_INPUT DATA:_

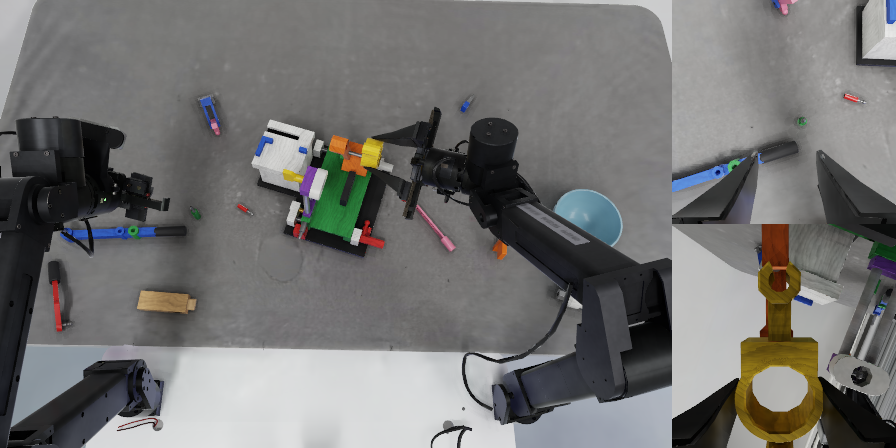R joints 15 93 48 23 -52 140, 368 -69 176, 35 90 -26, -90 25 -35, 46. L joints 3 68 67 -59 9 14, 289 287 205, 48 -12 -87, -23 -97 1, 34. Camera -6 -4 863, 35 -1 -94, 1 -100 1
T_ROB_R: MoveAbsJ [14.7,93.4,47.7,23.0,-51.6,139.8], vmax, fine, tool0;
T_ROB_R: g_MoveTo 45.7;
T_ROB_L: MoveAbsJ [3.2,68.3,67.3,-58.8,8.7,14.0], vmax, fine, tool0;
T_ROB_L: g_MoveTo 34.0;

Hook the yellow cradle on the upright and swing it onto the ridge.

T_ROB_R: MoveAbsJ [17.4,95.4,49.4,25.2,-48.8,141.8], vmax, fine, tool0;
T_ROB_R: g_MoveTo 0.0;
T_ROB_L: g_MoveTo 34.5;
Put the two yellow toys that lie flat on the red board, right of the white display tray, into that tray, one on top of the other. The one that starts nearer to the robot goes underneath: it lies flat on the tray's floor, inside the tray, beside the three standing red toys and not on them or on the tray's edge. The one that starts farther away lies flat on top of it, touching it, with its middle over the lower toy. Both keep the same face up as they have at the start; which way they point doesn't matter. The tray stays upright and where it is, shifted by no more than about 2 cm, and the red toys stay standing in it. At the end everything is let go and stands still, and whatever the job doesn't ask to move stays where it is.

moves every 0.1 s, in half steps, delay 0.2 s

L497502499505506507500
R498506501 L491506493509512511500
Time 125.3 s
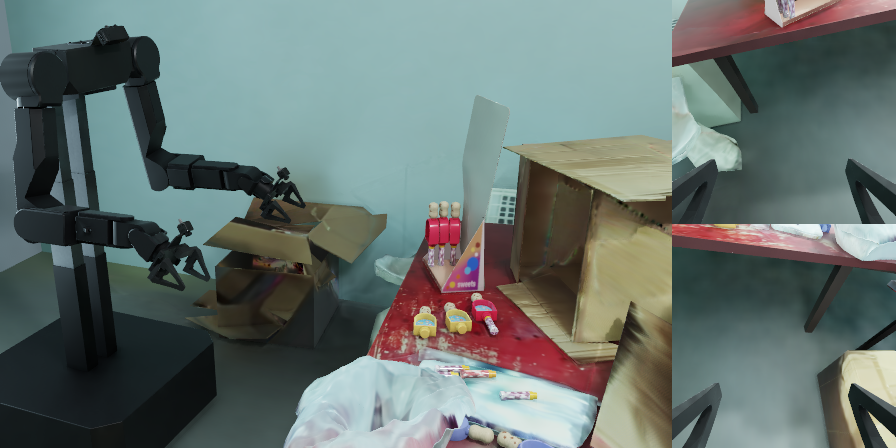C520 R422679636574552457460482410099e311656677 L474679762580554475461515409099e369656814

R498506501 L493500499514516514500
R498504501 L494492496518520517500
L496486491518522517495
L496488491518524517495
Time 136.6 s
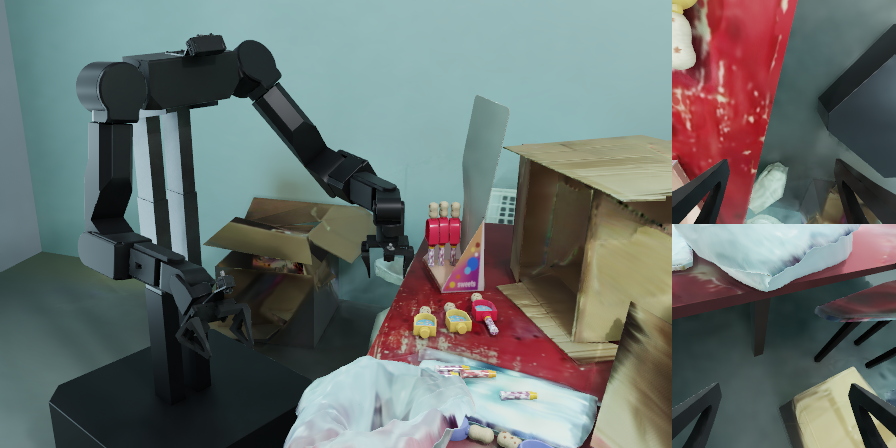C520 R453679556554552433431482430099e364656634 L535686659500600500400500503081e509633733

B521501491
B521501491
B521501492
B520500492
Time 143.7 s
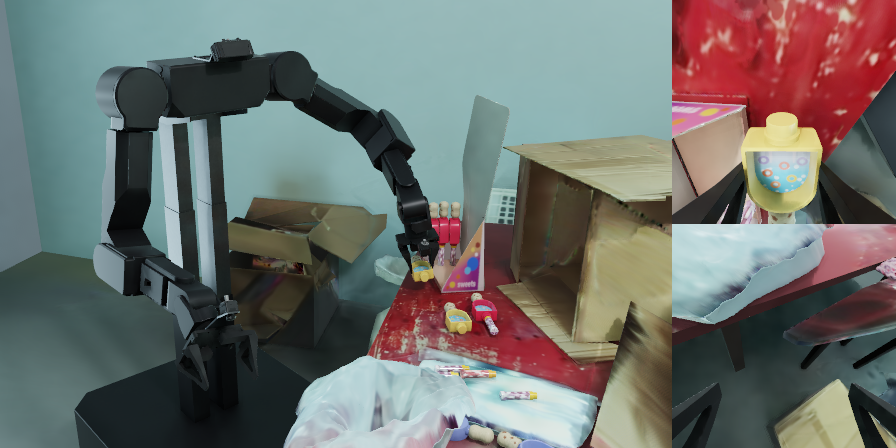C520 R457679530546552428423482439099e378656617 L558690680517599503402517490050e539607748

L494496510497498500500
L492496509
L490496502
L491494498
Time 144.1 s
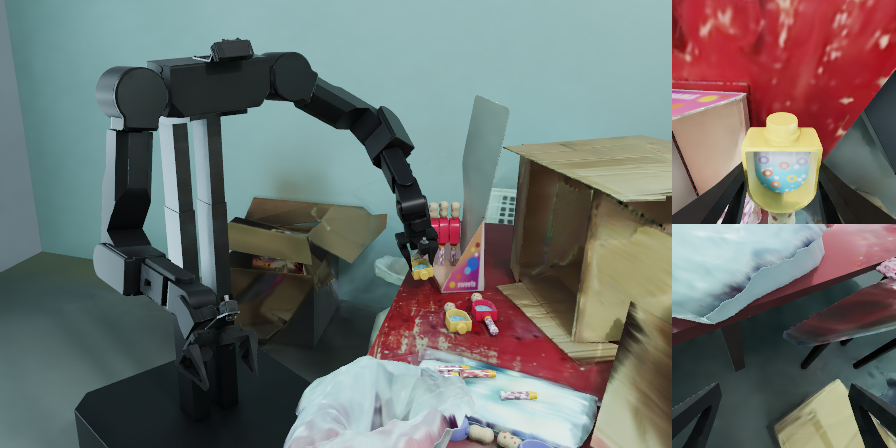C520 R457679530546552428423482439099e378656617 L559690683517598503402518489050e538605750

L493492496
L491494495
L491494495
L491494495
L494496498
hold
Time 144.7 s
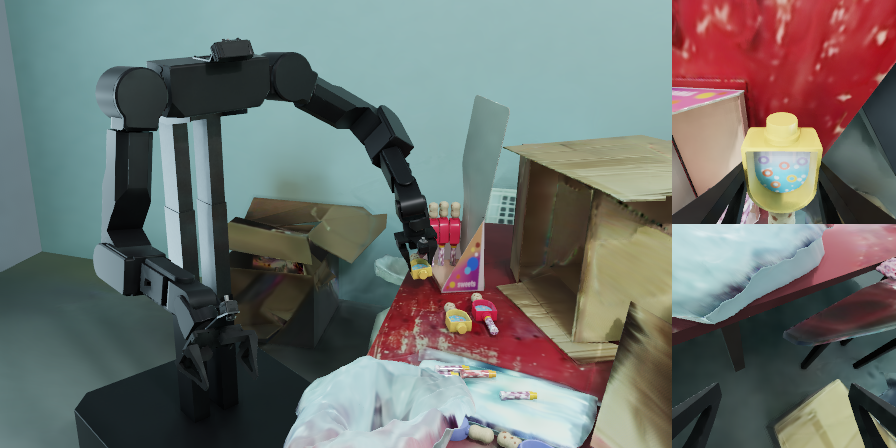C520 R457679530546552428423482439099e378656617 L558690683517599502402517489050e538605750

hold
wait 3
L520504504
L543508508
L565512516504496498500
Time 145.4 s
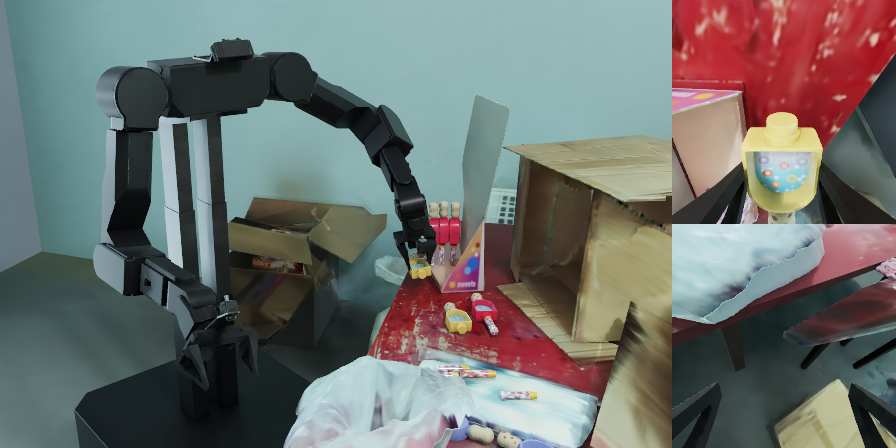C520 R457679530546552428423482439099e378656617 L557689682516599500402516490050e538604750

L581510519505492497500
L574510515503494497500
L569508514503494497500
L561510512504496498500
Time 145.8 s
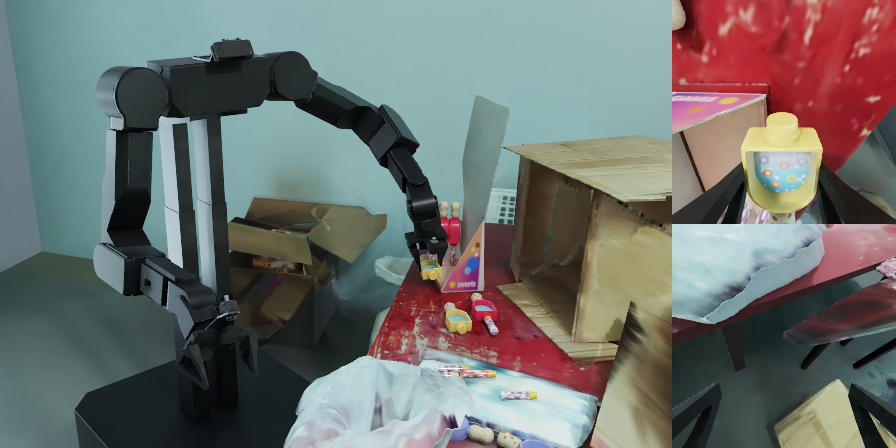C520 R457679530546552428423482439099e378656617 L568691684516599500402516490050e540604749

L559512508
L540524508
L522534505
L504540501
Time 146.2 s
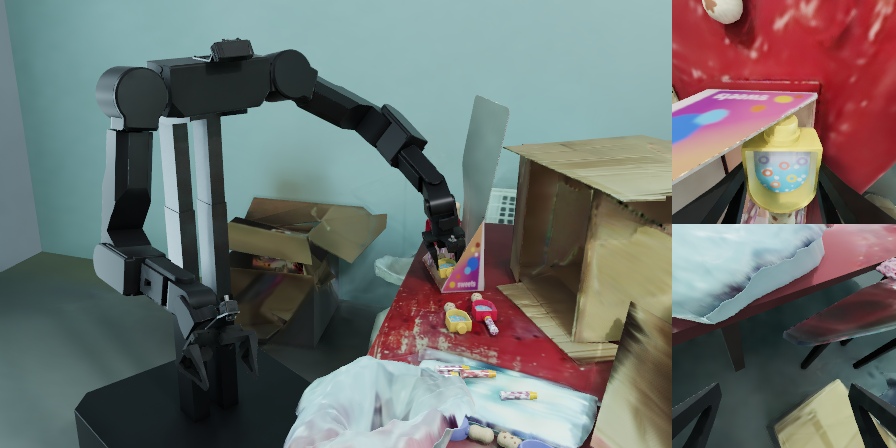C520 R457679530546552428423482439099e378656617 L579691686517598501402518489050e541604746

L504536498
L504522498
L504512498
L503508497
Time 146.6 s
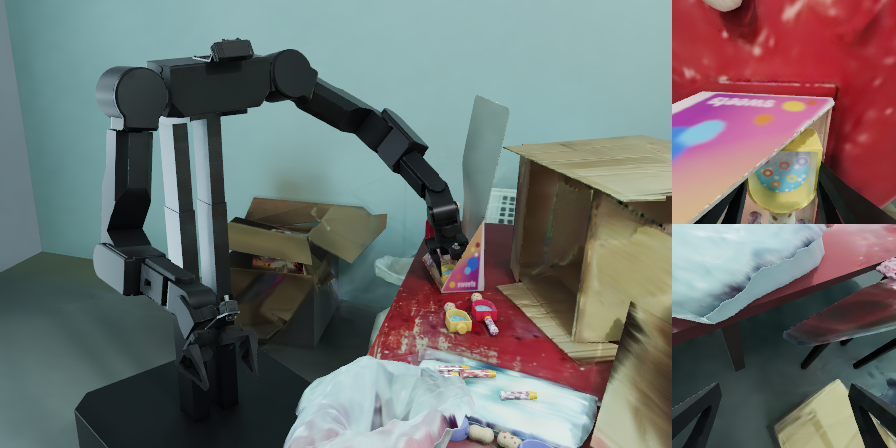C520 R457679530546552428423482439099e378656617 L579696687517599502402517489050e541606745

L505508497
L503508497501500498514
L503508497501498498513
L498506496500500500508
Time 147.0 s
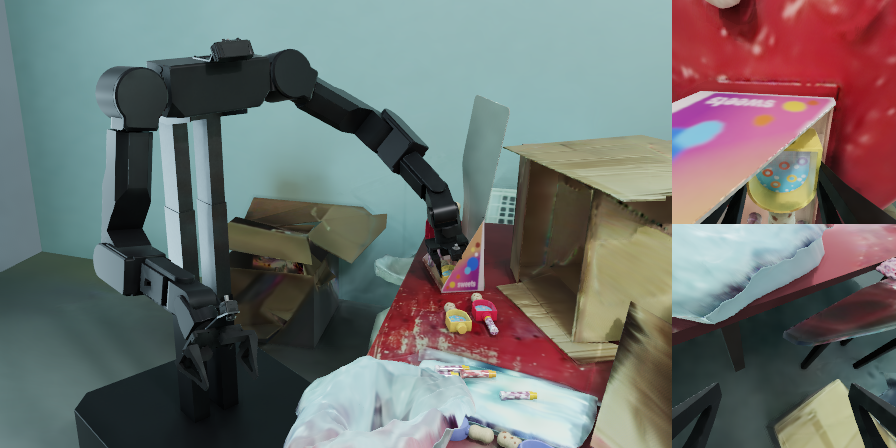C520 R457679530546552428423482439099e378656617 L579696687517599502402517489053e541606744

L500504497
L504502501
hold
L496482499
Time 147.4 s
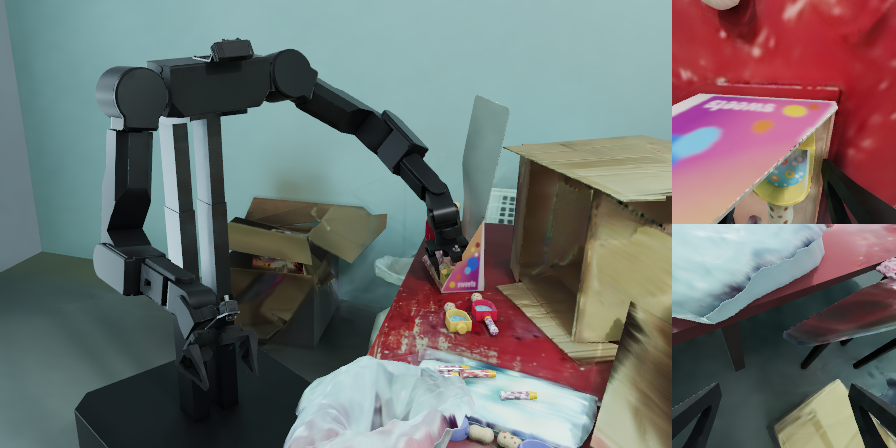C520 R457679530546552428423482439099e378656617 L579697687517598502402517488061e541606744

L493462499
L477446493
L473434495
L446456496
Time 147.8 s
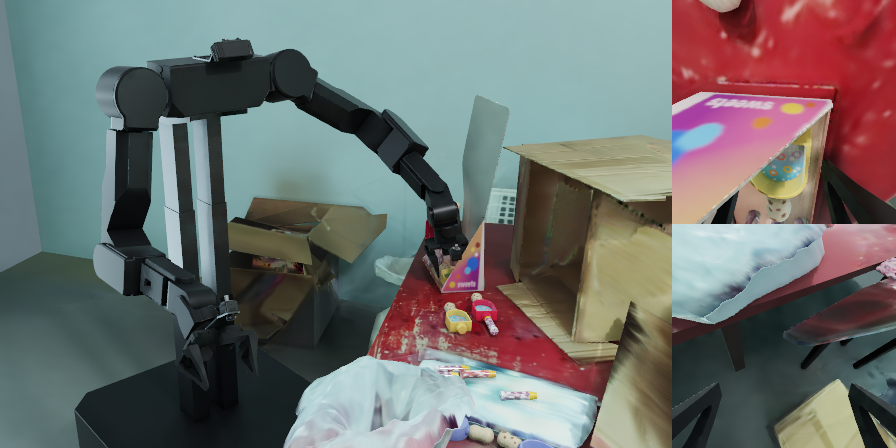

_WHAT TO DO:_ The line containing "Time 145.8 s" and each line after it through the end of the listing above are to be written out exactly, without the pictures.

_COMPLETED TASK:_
Time 145.8 s
C520 R457679530546552428423482439099e378656617 L568691684516599500402516490050e540604749

L559512508
L540524508
L522534505
L504540501
Time 146.2 s
C520 R457679530546552428423482439099e378656617 L579691686517598501402518489050e541604746

L504536498
L504522498
L504512498
L503508497
Time 146.6 s
C520 R457679530546552428423482439099e378656617 L579696687517599502402517489050e541606745

L505508497
L503508497501500498514
L503508497501498498513
L498506496500500500508
Time 147.0 s
C520 R457679530546552428423482439099e378656617 L579696687517599502402517489053e541606744

L500504497
L504502501
hold
L496482499
Time 147.4 s
C520 R457679530546552428423482439099e378656617 L579697687517598502402517488061e541606744

L493462499
L477446493
L473434495
L446456496
Time 147.8 s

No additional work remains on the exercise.